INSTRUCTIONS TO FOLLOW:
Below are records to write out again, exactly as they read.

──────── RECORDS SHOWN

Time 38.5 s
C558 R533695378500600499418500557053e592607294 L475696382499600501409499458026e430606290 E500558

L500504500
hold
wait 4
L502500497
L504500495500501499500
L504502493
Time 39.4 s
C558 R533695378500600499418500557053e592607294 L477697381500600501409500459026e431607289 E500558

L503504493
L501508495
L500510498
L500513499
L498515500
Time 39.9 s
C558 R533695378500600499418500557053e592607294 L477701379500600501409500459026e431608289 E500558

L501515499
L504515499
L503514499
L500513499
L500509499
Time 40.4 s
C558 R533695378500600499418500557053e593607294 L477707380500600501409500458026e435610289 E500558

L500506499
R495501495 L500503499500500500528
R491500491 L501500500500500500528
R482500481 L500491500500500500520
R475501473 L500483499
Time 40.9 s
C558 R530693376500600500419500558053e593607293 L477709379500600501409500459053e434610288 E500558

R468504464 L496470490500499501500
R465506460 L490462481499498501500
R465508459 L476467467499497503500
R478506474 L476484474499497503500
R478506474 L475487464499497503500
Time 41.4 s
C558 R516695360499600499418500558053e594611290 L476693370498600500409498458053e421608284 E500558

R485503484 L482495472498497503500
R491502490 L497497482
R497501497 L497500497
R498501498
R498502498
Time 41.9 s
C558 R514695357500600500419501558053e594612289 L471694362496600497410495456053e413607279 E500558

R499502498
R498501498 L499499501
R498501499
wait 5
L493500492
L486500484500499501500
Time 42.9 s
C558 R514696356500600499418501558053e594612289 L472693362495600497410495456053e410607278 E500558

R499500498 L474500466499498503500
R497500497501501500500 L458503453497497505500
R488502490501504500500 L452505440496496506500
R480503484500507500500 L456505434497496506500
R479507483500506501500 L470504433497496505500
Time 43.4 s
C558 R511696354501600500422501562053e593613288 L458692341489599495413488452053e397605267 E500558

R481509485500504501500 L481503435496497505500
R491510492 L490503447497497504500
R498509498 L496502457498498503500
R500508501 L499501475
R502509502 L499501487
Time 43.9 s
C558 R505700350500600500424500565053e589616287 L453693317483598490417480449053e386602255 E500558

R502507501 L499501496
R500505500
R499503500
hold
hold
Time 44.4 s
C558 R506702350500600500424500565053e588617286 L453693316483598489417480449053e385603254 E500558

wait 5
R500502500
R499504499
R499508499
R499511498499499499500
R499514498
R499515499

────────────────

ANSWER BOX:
Time 38.5 s
C558 R533695378500600499418500557053e592607294 L475696382499600501409499458026e430606290 E500558

L500504500
hold
wait 4
L502500497
L504500495500501499500
L504502493
Time 39.4 s
C558 R533695378500600499418500557053e592607294 L477697381500600501409500459026e431607289 E500558

L503504493
L501508495
L500510498
L500513499
L498515500
Time 39.9 s
C558 R533695378500600499418500557053e592607294 L477701379500600501409500459026e431608289 E500558

L501515499
L504515499
L503514499
L500513499
L500509499
Time 40.4 s
C558 R533695378500600499418500557053e593607294 L477707380500600501409500458026e435610289 E500558

L500506499
R495501495 L500503499500500500528
R491500491 L501500500500500500528
R482500481 L500491500500500500520
R475501473 L500483499
Time 40.9 s
C558 R530693376500600500419500558053e593607293 L477709379500600501409500459053e434610288 E500558

R468504464 L496470490500499501500
R465506460 L490462481499498501500
R465508459 L476467467499497503500
R478506474 L476484474499497503500
R478506474 L475487464499497503500
Time 41.4 s
C558 R516695360499600499418500558053e594611290 L476693370498600500409498458053e421608284 E500558

R485503484 L482495472498497503500
R491502490 L497497482
R497501497 L497500497
R498501498
R498502498
Time 41.9 s
C558 R514695357500600500419501558053e594612289 L471694362496600497410495456053e413607279 E500558

R499502498
R498501498 L499499501
R498501499
wait 5
L493500492
L486500484500499501500
Time 42.9 s
C558 R514696356500600499418501558053e594612289 L472693362495600497410495456053e410607278 E500558

R499500498 L474500466499498503500
R497500497501501500500 L458503453497497505500
R488502490501504500500 L452505440496496506500
R480503484500507500500 L456505434497496506500
R479507483500506501500 L470504433497496505500
Time 43.4 s
C558 R511696354501600500422501562053e593613288 L458692341489599495413488452053e397605267 E500558

R481509485500504501500 L481503435496497505500
R491510492 L490503447497497504500
R498509498 L496502457498498503500
R500508501 L499501475
R502509502 L499501487
Time 43.9 s
C558 R505700350500600500424500565053e589616287 L453693317483598490417480449053e386602255 E500558

R502507501 L499501496
R500505500
R499503500
hold
hold
Time 44.4 s
C558 R506702350500600500424500565053e588617286 L453693316483598489417480449053e385603254 E500558

wait 5
R500502500
R499504499
R499508499
R499511498499499499500
R499514498
R499515499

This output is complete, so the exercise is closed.